To the Lighthouse.

“And all the lives we ever lived and all the lives to be are full of trees and changing leaves": First Edition of Virginia Woolf's To the Lighthouse; In the Rare Original Dust Jacket

To the Lighthouse.

WOOLF, Virginia.

$22,500.00

Item Number: 116345

London: Leonard & Virginia Woolf at the Hogarth Press, 1927.

First edition of one of Woolf’s most popular and acclaimed major novels, in the extremely rare original dust jacket designed by Vanessa Bell, Woolf’s sister. Octavo, original cloth. Near fine in the rare original dust jacket with light rubbing and wear to the crown of the spine. Jacket design by Vanessa Bell. From the library of Elizabeth Paepcke, with her signature in pencil to the front free endpaper. Paepcke, along with her husband Walter were philanthropists best noted for founding the Aspen Institute and the Aspen Skiing Company in the early 1950s, both of which helped transform the town of Aspen, Colorado into an international resort destination and popularize the sport of skiing in the United States. Housed in a custom half morocco clamshell box. Rare and desirable, especially in this condition and with noted provenance.

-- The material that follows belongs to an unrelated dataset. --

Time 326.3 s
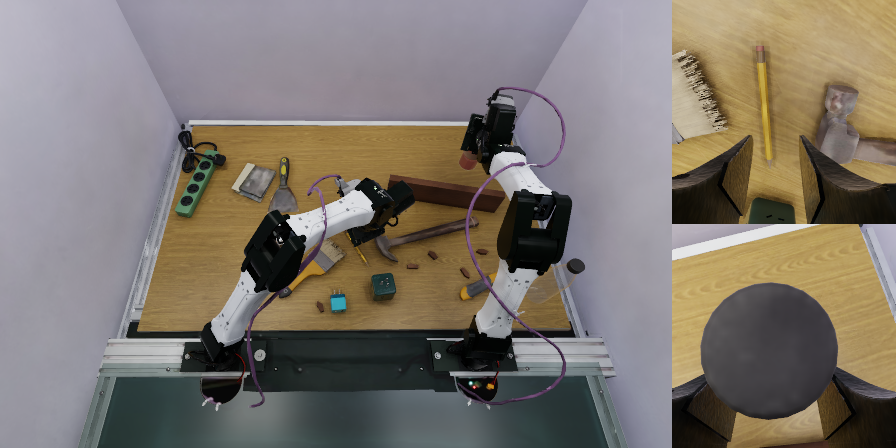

Published two years after Mrs. Dalloway and three years before The Waves, To the Lighthouse “displays Woolf’s technique of narrating through stream of consciousness and imagery at its most assured, rich, and suggestive” (Drabble, 990). “In its portrayal of life… it gives us an interlude of vision that must stand at the head of all Virginia Woolf’s work” (New York Times). To the Lighthouse was “written at the height of her luminous Impressionist vision… It is the sunniest of her books and shows the obsession with rendering the passage of time which dominated her later work. With her prosperous upper middle class academic background of the late Victorian establishment, Virginia Woolf is always walking a tight-rope in her desire to get away from it and portray ordinary people as a novelist should, hence the mixture of respect and irony with which she surveys its security and solid values” (Connolly). It was named by Modern Library as one of the 100 best English-language novels of the 20th century. In 2005, the novel was chosen by TIME magazine as one of the one hundred best English-language novels since 1923. It was adapted to film in 1983 by Hugh Stoddart, directed by Colin Gregg, and produced by Alan Shallcross.